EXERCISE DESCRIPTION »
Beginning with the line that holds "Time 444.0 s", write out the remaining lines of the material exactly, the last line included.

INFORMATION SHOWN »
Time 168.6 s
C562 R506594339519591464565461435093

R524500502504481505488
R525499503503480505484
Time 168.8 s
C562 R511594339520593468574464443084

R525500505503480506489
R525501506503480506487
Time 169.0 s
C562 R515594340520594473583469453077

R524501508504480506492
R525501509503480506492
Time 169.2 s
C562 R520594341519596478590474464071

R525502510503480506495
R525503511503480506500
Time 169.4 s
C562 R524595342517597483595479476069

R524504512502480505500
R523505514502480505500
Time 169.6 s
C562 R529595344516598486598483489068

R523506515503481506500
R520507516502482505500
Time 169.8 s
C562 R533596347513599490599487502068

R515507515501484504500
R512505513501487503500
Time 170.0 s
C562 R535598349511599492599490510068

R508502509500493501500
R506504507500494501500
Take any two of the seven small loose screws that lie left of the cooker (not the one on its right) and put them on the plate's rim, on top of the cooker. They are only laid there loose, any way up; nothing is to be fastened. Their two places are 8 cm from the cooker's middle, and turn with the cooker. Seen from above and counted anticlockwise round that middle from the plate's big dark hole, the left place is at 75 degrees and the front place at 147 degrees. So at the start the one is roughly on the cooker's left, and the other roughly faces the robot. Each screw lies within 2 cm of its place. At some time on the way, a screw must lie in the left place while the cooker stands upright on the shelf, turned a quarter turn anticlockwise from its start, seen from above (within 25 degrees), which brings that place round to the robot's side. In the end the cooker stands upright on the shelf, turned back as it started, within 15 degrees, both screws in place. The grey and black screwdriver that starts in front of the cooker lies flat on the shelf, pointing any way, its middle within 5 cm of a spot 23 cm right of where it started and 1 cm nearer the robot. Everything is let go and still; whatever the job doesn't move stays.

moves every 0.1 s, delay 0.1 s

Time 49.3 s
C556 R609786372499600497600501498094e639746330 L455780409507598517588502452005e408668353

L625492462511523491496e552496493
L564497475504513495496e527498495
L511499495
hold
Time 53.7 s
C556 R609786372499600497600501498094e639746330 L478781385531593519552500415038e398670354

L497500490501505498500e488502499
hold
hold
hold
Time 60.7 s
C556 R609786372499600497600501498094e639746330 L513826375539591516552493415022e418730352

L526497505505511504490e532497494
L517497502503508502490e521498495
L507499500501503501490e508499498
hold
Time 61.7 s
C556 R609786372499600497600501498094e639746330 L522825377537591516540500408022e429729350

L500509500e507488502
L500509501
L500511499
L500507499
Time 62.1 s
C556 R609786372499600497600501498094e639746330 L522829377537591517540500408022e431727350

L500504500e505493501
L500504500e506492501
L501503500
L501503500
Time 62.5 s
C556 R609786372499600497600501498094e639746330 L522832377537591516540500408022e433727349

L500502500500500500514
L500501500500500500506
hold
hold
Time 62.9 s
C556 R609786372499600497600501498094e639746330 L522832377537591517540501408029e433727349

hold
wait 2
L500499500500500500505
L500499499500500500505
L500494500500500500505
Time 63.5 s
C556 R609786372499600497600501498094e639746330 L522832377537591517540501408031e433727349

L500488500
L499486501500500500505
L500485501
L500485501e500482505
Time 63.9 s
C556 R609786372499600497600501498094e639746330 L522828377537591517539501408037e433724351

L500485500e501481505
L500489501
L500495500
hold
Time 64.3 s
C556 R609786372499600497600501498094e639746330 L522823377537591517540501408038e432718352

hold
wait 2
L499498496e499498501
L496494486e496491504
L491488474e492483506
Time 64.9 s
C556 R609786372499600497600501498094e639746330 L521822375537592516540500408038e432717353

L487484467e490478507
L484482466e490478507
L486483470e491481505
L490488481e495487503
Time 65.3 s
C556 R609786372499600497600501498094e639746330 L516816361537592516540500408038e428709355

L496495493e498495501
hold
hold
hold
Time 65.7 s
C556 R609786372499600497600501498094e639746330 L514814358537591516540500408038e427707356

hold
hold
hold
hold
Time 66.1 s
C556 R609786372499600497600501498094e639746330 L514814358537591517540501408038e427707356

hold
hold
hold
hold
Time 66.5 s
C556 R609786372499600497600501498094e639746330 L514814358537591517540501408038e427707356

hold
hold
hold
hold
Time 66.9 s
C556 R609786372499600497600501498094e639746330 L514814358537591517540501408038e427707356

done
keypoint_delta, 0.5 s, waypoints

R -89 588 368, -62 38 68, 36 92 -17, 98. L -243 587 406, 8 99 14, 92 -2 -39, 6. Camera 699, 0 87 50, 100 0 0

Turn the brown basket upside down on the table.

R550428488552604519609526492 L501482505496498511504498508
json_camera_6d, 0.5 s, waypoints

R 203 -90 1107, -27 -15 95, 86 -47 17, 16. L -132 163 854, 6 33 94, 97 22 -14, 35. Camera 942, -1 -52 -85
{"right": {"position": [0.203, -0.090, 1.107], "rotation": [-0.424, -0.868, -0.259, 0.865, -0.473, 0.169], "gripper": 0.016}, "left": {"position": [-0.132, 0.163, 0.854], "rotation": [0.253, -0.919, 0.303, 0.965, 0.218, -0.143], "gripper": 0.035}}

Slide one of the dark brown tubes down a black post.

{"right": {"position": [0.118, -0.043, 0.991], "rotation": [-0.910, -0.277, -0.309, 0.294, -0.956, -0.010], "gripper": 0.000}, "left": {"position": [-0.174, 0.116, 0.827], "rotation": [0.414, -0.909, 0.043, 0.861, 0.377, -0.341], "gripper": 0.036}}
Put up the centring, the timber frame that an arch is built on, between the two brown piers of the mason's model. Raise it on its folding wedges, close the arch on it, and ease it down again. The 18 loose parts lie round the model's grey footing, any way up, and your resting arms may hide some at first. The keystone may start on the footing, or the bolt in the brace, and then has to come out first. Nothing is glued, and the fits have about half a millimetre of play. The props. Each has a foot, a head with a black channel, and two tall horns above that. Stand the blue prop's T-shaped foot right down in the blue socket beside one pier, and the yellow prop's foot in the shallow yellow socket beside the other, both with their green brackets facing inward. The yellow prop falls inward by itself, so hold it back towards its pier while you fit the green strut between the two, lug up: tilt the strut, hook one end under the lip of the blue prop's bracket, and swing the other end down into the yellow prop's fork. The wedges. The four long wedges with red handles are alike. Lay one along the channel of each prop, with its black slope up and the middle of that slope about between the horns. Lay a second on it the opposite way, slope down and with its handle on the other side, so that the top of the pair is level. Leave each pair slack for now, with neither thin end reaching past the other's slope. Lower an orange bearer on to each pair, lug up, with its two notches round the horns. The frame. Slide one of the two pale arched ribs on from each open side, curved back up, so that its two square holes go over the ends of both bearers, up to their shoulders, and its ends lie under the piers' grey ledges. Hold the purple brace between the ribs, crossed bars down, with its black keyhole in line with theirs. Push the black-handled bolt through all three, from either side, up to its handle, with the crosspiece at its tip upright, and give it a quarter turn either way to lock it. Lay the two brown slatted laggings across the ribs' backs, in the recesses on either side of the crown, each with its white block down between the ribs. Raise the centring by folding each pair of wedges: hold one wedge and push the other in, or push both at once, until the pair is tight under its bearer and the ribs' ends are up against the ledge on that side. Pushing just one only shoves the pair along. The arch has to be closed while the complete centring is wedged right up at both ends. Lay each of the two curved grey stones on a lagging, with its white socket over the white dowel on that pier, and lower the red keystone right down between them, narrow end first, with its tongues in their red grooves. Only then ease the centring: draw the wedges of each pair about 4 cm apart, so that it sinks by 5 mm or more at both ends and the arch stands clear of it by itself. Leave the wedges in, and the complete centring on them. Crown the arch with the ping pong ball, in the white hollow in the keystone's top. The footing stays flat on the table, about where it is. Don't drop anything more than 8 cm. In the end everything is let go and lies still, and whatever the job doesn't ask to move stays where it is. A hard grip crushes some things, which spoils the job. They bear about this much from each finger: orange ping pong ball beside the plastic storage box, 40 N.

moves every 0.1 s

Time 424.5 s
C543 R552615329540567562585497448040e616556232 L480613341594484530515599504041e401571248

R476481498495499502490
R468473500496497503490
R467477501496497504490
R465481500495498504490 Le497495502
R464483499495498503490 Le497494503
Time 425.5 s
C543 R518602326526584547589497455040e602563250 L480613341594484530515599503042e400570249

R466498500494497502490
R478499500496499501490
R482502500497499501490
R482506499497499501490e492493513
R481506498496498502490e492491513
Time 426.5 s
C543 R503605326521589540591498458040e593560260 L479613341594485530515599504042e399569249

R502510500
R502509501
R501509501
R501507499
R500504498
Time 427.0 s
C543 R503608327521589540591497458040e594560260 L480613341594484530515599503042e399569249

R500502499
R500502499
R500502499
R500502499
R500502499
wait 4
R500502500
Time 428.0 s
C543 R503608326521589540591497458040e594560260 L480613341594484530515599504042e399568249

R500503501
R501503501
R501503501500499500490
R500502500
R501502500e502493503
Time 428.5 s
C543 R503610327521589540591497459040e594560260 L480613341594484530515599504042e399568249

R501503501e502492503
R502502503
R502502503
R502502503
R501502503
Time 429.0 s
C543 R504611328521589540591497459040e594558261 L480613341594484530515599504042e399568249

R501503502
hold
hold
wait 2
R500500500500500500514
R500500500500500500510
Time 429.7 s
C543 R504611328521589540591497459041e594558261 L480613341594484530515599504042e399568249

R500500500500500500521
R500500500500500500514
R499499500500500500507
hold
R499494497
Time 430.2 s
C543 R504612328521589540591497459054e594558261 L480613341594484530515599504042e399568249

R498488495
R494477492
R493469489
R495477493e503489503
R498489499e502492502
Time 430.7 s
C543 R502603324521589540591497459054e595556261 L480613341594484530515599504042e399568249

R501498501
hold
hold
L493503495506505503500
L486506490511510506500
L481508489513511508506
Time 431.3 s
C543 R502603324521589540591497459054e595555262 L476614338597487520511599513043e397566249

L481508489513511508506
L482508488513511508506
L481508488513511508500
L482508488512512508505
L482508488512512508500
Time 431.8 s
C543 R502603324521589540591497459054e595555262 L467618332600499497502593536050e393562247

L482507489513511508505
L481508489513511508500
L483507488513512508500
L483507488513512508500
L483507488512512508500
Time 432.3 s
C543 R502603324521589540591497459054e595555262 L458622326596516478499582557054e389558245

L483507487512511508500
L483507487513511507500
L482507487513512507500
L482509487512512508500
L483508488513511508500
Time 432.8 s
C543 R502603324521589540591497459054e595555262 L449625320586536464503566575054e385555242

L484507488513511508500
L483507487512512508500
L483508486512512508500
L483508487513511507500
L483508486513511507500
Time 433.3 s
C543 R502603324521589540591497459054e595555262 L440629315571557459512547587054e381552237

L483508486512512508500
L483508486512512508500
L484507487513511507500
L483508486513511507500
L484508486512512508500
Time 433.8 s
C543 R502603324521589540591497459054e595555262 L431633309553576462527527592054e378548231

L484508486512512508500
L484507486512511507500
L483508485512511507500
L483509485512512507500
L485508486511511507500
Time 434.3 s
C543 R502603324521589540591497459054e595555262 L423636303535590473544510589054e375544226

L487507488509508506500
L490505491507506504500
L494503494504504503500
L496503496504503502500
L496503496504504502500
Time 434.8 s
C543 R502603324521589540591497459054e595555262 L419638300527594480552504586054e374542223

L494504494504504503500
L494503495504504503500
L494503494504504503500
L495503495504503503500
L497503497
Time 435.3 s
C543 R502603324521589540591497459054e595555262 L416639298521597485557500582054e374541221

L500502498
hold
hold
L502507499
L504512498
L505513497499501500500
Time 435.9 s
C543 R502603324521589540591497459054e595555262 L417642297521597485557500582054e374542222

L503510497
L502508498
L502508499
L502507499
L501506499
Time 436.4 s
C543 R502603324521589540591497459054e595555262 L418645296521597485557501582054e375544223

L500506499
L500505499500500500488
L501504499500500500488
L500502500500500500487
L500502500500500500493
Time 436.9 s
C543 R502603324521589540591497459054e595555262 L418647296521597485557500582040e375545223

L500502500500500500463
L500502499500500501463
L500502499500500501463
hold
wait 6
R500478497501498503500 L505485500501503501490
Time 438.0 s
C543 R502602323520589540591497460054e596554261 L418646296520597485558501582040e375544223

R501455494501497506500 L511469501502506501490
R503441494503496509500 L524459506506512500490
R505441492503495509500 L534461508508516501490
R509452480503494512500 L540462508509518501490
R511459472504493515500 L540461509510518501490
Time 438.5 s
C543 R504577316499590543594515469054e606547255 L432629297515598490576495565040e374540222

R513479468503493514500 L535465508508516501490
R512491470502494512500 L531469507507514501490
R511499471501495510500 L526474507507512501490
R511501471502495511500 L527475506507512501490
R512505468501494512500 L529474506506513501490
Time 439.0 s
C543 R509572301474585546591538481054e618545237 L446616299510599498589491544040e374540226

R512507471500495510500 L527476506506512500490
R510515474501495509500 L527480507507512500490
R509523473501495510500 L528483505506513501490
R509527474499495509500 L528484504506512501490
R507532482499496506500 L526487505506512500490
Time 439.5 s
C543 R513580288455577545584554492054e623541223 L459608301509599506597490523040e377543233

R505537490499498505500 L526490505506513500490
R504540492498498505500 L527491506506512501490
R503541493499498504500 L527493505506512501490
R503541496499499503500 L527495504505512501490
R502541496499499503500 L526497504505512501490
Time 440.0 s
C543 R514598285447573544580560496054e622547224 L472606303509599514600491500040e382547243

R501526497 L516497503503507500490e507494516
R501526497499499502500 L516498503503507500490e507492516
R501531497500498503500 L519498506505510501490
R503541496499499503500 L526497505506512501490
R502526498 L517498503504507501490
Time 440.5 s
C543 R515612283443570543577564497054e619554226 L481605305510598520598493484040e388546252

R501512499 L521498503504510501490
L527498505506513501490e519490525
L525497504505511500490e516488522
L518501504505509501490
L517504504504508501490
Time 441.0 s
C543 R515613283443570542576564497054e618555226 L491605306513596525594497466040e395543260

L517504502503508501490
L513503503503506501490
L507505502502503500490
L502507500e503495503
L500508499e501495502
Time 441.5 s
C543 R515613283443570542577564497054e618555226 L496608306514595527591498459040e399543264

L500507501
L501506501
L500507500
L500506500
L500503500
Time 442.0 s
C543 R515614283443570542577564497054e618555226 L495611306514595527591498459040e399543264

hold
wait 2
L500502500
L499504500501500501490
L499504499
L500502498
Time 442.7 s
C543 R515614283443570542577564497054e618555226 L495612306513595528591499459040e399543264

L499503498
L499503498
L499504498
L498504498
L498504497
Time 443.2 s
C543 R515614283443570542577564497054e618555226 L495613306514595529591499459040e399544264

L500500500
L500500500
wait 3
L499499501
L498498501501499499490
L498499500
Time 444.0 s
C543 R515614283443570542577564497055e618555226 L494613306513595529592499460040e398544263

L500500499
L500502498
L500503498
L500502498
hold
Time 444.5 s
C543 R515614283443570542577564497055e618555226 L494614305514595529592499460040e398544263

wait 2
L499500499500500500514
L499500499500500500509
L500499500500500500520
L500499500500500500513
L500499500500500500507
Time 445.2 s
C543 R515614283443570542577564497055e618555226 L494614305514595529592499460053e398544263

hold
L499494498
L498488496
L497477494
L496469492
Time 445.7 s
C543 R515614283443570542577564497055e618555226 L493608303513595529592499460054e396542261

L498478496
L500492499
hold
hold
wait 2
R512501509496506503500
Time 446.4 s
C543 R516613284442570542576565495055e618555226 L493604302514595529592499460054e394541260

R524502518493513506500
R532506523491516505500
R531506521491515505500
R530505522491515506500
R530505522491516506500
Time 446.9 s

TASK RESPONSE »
Time 444.0 s
C543 R515614283443570542577564497055e618555226 L494613306513595529592499460040e398544263

L500500499
L500502498
L500503498
L500502498
hold
Time 444.5 s
C543 R515614283443570542577564497055e618555226 L494614305514595529592499460040e398544263

wait 2
L499500499500500500514
L499500499500500500509
L500499500500500500520
L500499500500500500513
L500499500500500500507
Time 445.2 s
C543 R515614283443570542577564497055e618555226 L494614305514595529592499460053e398544263

hold
L499494498
L498488496
L497477494
L496469492
Time 445.7 s
C543 R515614283443570542577564497055e618555226 L493608303513595529592499460054e396542261

L498478496
L500492499
hold
hold
wait 2
R512501509496506503500
Time 446.4 s
C543 R516613284442570542576565495055e618555226 L493604302514595529592499460054e394541260

R524502518493513506500
R532506523491516505500
R531506521491515505500
R530505522491515506500
R530505522491516506500
Time 446.9 s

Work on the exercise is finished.